The Centers for Disease Control and Prevention (CDC) listed Mycoplasma genitalium bacterial infection as an “emerging issue” in its Sexually Transmitted Diseases Treatment Guidelines in 2015.1,2 M genitalium was only first identified in the 1980s and is increasingly recognized as an important cause of several sexually transmitted infections (STIs), such as urethritis in men and cervicitis in women.1 In fact, M genitalium infection is responsible for more STIs than Neisseria gonorrhoeae and is the second-most prevalent STI next to Chlamydia trachomatis infection.

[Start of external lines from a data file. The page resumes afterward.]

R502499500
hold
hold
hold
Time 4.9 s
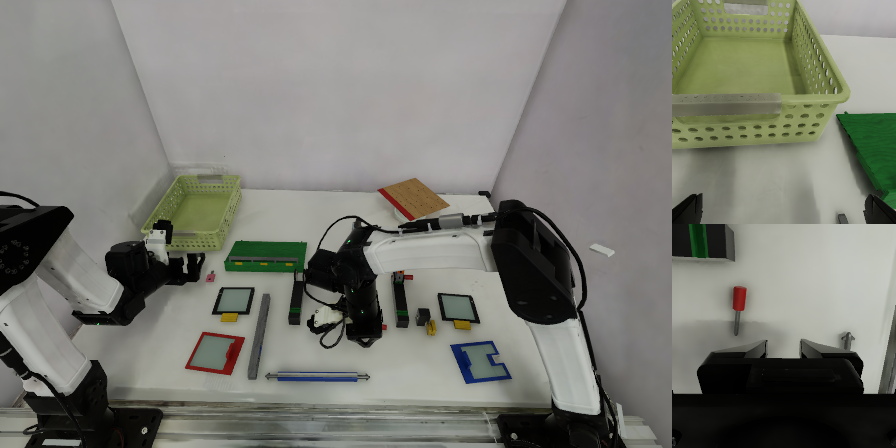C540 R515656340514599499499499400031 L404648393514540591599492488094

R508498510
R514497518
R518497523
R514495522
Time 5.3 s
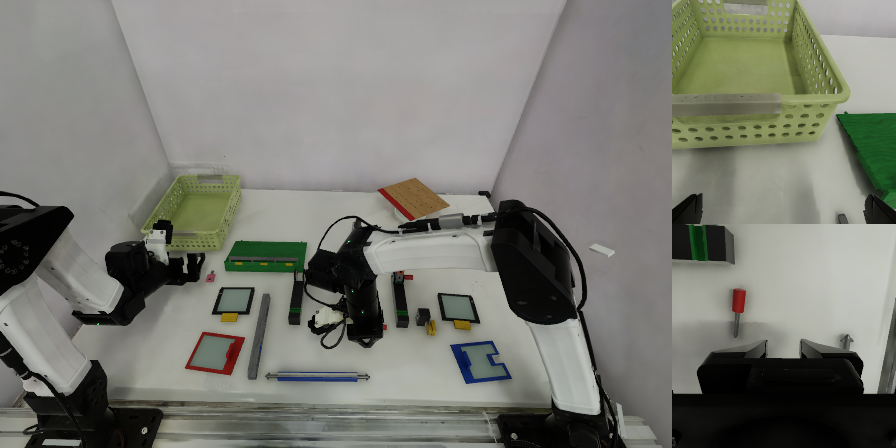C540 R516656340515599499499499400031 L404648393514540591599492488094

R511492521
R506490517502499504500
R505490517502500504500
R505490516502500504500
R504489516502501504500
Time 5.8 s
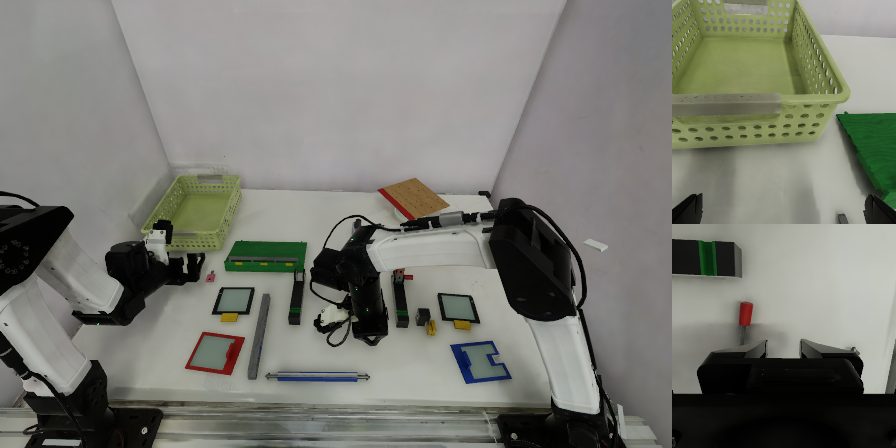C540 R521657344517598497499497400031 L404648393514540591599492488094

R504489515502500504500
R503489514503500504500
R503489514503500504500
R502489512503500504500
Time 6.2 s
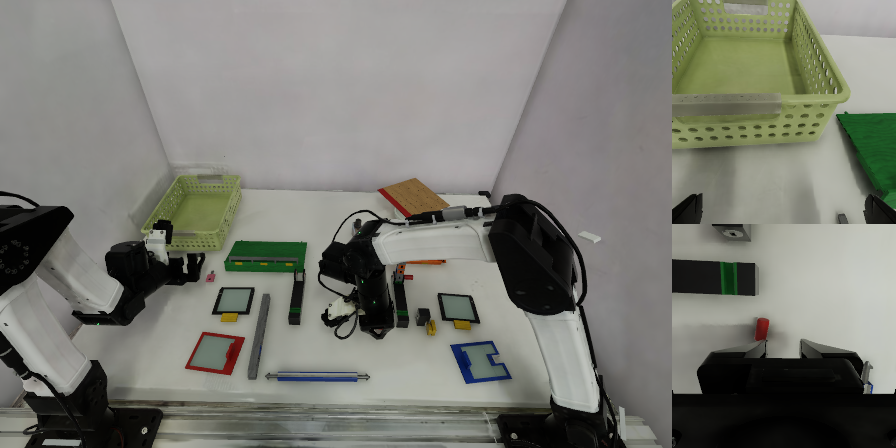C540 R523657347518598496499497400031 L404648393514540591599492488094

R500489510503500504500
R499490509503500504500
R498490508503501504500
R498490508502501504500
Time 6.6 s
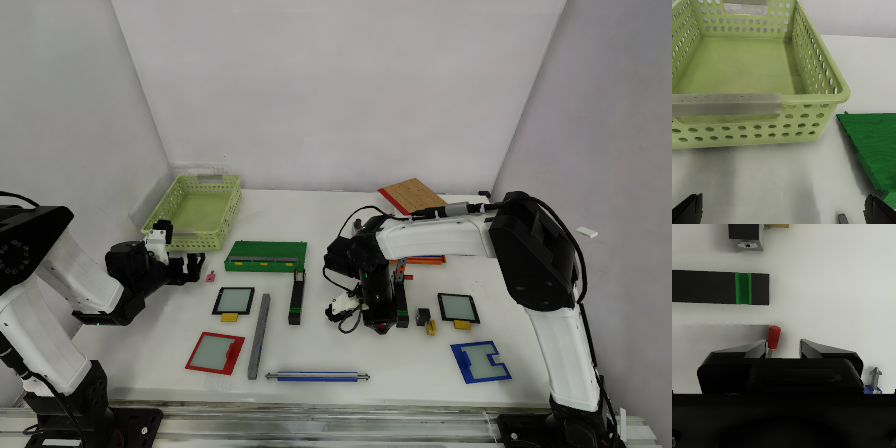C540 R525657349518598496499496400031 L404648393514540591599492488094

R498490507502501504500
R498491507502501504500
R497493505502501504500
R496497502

Despite its widespread prevalence, however, M genitalium infection can be difficult to diagnose and treat.3
Infectious Disease Advisor spoke with Oluwatosin Jaiyeoba Goje, MD, from the Ob/Gyn & Women’s Health Institute of Cleveland Clinic in Ohio, and Amesh Adalja, MD, spokesman for the Infectious Diseases Society of America and Senior Associate with Johns Hopkins Center for Health Security in Baltimore, Maryland, about challenges in the diagnosis and management of M genitalium infection.
An Emerging STI
M genitalium infection is a ubiquitous cause of STIs worldwide, with prevalence rates ranging from 0.4% in young adults in the United States to 4.5% in The Netherlands. Up to 6.3% of patients at a sexually transmitted diseases (STD) clinic in Sweden were found to have M genitalium infection. Although prevalence rates differ between countries, M genitalium is the most common cause of STIs, ranking only second to C trachomatis in prevalence.3
“The prevalence of M genitalium is especially concerning because most people infected with the bacteria don’t even know they have it,” Dr Goje said. “Symptoms could be non-specific and non-existent and, when left untreated, M genitalium infection can produce devastating health problems including urethritis, cervicitis, and pelvic inflammatory diseases.”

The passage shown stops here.